Kedua urf  fasid, yaitu kebiasaan jelek yang merupakan lawan urf shahih. Contohnya berjudi untuk merayakan suatu peristiwa, minum-minuman keras pada hari ulang tahun dll.


Kesimpulan

Secara bahasa ijtihad berarti pencurahan segenap kemampuan untuk mendapatkan sesuatu. Yaitu penggunaan akal sekuat mungkin untuk menemukan sesuatu keputusan hukum tertentu yang tidak ditetapkan secara eksplisit dalam al-Quran dan as-Sunnah. Rasulullah saw pernah bersabda kepada Abdullah bin Mas'ud sebagai berikut : " Berhukumlah engkau dengan al-Qur'an dan as-Sunnah, apabila sesuatu persoalan itu engkau temukan pada dua sumber tersebut. Tapi apabila engkau tidak menemukannya pada dua sumber itu, maka ijtihadlah ".
Ijtihad tidak berlaku dalam urusan penambahan ‘ ibadah mahdhah. Sebab urusan ibadah mahdhah hanya diatur oleh Allah dan Rasulullah.Keputusan ijtihad tidak boleh bertentangan dengan al-Qur'an dan as-Sunnah.   
Ijtihad berfungsi baik untuk menguji kebenaran riwayat hadis yang tidak sampai ke tingkat Hadis Mutawatir , Mengembangkan prinsip-prinsip hukum yang terdapat dalam Al-Qur’an dan sunnah seperti Qiyas,istihsan, dan maslahah mursalah.
Tingkatan-Tingkatan ijtihad yaitu ijtihad Mujtahid fi al-syar’i/ Mujtahid Mustaqil/ Mujtahid Mutlaq, Mujtahid fi al-Mazhab, Mujtahid fi al-masail, Mujtahid fi at-Tarjih
Lapangan ijtihad itu ada dua macam yaitu Sesuatu yang ada nashnya tapi nashnya masih zhan, Sesuatu yang hukumnya tidak ada dalam nashnya.
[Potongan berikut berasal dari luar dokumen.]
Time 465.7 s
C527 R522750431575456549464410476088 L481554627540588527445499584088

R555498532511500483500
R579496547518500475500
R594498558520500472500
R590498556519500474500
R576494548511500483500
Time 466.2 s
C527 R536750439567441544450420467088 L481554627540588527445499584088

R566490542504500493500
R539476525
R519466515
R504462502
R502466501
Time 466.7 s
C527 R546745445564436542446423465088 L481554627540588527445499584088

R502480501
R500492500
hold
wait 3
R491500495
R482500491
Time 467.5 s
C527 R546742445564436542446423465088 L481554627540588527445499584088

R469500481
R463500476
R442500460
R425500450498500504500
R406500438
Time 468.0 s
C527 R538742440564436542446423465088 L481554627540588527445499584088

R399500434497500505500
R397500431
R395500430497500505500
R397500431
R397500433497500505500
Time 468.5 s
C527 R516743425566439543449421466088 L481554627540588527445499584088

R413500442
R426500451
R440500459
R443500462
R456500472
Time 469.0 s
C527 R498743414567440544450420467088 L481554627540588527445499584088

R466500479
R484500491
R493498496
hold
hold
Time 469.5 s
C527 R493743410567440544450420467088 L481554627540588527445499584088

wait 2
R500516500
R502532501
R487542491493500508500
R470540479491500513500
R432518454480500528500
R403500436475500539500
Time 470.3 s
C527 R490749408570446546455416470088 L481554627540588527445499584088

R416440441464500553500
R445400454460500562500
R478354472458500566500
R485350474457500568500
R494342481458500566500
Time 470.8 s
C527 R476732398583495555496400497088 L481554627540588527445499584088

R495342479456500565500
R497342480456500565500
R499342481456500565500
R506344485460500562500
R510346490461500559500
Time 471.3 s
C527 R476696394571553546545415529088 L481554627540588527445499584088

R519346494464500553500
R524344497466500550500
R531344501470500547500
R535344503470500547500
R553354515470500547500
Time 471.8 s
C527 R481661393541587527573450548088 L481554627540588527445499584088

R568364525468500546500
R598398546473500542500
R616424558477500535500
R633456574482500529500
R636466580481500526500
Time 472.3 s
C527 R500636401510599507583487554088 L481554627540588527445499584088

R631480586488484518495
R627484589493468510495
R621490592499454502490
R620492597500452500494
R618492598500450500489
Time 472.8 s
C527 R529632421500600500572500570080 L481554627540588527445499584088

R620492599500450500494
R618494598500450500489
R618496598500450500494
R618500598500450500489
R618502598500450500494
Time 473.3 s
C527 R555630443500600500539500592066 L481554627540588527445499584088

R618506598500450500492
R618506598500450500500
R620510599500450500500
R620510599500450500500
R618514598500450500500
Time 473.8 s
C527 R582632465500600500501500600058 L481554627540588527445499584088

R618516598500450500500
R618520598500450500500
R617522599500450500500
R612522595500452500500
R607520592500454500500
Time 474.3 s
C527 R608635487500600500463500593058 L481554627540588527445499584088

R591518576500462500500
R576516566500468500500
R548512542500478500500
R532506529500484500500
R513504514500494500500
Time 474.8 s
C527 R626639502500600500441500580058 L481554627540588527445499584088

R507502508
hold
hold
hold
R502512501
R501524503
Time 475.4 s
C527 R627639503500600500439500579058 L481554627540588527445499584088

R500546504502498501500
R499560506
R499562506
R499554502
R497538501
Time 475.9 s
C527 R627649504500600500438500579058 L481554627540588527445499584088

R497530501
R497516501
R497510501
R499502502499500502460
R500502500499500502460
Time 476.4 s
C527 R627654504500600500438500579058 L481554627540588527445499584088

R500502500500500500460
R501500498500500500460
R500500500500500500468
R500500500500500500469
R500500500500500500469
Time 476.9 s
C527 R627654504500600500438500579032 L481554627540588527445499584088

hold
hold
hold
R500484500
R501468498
Tidak boleh melakukan ijtihad pada masalah yabg sudah ada nashnya secara qat’i (jelas dan tegas).


Daftar pustaka

Effendi,Satria, Ushul Fiqh, Jakarta : Kencana, 2008, Cet.II.
Shidik, Safiudin, M.Ag, Ushul Fiqh

Syarifudin, Amir, Ushul Fiqh, Jakarta : Kencana, 2008, Ed. 1, Cet. 4.